Problem
I have to do a pairwise compare of a couple of text files. They have the following format:
id_1|errorcode_1|m|data_1_1|data_1_2|...|data_1_m
id_2|errorcode_2|m|data_2_1|data_2_2|...|data_2_m
.
.
.
id_n|errorcode_n|m|data_n_1|data_n_2|...|data_n_m
The columns are ordered, but the rows can be in an arbitrary order. And there are always a couple of data-fields that have to be ignored.
This is my method that I call twice (switching the target and source array). It takes around 20 minutes to execute with two files where n = 16000 and m = 100.
private static string[] GetDifferences( IEnumerable<string> source
, IEnumerable<string> target
, IEnumerable<int> ignoredIndices)
{
var uniqueInSource = new List<string>();
foreach (var sourceLine in source)
{
var found = false;
var sourceSplit = sourceLine.Split('|').ToList();
// filter out malformed lines
if (sourceSplit.Count > 2 && !int.TryParse(sourceSplit[2], out _))
{
continue;
}
foreach (var index in ignoredIndices)
{
sourceSplit.RemoveAt(index + 3);
}
foreach (var targetLine in source)
{
var targetSplit = targetLine.Split('|').ToList();
if (targetSplit.Count > 2 && !int.TryParse(targetSplit[2], out _))
{
continue;
}
foreach (var index in ignoredIndices)
{
targetSplit.RemoveAt(index + 3);
}
if (targetSplit.SequenceEqual(sourceSplit))
{
found = true;
break;
}
}
if (!found)
{
uniqueInSource.Add(string.Join("|", sourceLine));
}
}
return uniqueInSource.ToArray();
}
I feel that my approach might be too naive since I think it’s somewhere around O(m*n2).
Solution
Your method is currently doing three things at a time and repeating the same logic multiple times:
- parsing logs-1 (parsing a line)
- parsing logs-2 (parsing a line again with the exact same code)
- comparing both logs
It would be much easier to optimize and use it if you refactored it into specialized structures/methods.

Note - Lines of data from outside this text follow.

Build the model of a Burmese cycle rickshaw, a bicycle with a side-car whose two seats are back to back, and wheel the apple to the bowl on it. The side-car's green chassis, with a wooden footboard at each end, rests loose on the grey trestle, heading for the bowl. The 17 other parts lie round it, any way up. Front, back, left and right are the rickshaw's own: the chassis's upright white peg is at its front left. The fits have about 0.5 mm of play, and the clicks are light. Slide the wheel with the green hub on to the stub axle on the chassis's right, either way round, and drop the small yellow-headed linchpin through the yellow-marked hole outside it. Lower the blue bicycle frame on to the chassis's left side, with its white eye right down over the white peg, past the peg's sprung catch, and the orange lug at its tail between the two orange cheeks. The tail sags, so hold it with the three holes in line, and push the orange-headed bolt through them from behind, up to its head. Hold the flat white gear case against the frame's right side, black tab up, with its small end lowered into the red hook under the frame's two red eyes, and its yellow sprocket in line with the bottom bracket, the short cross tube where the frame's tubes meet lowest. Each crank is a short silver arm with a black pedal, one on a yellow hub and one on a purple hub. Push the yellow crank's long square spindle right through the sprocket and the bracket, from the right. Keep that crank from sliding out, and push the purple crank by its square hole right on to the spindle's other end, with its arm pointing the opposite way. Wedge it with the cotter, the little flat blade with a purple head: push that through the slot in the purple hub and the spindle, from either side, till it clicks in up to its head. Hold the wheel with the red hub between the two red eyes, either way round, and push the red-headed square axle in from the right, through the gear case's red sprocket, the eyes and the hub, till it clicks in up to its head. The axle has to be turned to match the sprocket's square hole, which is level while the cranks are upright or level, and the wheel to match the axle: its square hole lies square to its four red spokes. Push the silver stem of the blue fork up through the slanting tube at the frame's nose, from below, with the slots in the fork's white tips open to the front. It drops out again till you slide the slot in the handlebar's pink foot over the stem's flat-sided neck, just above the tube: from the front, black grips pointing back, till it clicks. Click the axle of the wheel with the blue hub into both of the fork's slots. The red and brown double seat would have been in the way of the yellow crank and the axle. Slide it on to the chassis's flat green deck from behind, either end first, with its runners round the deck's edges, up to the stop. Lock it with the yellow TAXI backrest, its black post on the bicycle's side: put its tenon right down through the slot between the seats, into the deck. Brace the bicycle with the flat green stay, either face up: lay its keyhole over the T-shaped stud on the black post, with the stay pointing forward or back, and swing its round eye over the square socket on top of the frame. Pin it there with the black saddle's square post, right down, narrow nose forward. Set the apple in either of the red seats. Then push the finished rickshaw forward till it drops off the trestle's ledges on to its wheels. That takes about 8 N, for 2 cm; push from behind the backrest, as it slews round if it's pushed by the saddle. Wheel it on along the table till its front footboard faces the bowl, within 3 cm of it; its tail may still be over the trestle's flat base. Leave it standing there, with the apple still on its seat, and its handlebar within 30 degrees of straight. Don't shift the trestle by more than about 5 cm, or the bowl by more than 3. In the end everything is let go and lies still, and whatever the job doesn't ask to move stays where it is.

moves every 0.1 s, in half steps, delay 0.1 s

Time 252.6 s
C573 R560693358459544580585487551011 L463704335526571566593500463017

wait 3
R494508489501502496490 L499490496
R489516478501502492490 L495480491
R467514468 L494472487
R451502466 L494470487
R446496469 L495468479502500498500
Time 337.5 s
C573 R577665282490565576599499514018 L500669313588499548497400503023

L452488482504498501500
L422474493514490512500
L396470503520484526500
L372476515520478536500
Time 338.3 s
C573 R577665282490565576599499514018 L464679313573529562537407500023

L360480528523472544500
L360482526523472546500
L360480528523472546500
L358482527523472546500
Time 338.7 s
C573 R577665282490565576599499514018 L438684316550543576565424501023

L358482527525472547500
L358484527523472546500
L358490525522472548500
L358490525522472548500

You put the first two cases into the static factory method Parse
. It’ll encapsulate the parsing part so you have implemented it only once.
Then you need to encapsulate the equality. You do this by implementing the IEquatable<LogLine>
interface. You should do this very carefuly because both the Equals
and GetHashCode
methods are important for the performance.
This new class can now be very easily tested for: equality, parsing and performance.
public class LogLine : IEquatable<LogLine>
{
public string Errorcode { get; set; }
public string[] Data { get; set; }
// add other properties...
public static LogLine Parse(string log, IEnumerable<int> ignoreColumns)
{
// implement parsing
}
public bool Equals(LogLine other)
{
// implement log equality
}
public override bool Equals(object obj)
{
return base.Equals(obj as LogLine);
}
public override int GetHashCode()
{
// implement log hash-code
}
}
And that’s it because you now have a very LINQ-friendly class that you can use like this where you can parse all lines with a simple Select
:
// dummies
var logs1 = Enumerable.Empty<string>();
var logs2 = Enumerable.Empty<string>();
var ignoreColumns = Enumerable.Empty<int>();
var logLines1 = logs1.Select(l => LogLine.Parse(l, ignoreColumns));
var logLines2 = logs2.Select(l => LogLine.Parse(l, ignoreColumns));
And you can compare them however you like with Except
or Intersect
or use GroupBy
or Distinct
or whatever you want. If you use more then a single extension should call .ToList()
after each parsing so that you don’t parse them multiple times.